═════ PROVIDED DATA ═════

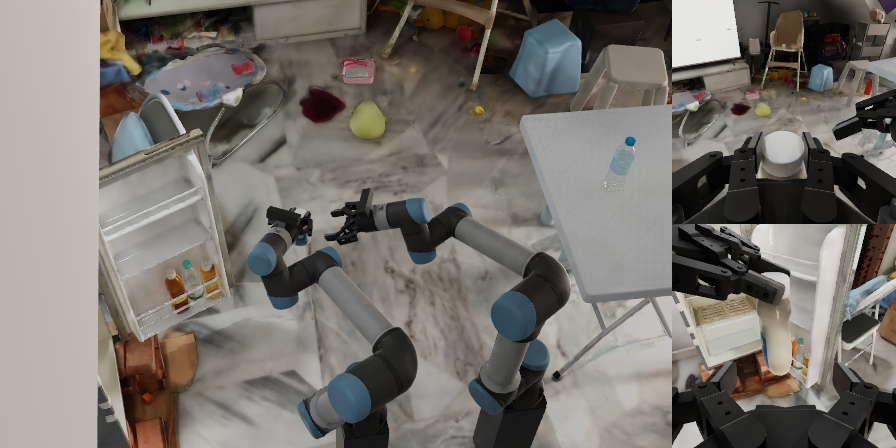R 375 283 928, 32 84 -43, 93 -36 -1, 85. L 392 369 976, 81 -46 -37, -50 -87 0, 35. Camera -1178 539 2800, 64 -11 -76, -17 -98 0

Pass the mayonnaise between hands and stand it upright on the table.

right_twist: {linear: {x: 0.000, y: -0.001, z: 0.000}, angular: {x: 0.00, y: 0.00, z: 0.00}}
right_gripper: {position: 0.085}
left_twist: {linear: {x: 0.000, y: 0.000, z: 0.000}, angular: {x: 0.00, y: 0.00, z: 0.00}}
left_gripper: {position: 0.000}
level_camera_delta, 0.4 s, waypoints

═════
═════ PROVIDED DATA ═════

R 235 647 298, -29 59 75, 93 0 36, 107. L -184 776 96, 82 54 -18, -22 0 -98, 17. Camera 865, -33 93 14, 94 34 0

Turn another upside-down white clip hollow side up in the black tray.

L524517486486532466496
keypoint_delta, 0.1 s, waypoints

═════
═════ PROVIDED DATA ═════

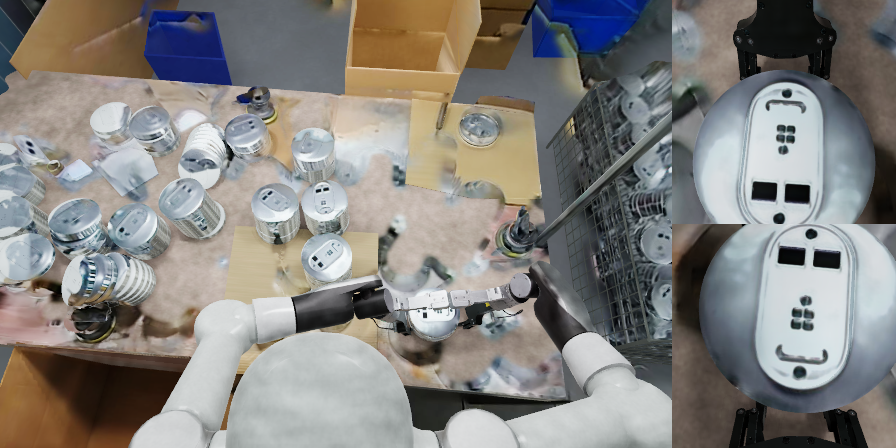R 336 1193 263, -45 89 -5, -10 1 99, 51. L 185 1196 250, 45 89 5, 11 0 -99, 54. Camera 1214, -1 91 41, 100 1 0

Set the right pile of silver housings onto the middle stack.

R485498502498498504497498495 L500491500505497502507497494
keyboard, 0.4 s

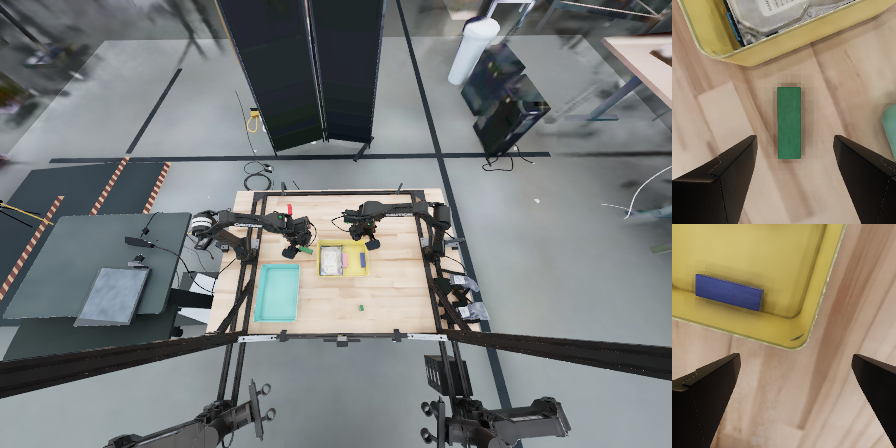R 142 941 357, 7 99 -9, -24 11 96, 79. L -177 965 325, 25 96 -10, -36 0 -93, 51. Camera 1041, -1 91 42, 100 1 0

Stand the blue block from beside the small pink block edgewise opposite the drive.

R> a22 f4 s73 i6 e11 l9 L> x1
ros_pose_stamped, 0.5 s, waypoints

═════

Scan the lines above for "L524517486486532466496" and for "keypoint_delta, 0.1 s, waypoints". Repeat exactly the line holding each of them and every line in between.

L524517486486532466496
keypoint_delta, 0.1 s, waypoints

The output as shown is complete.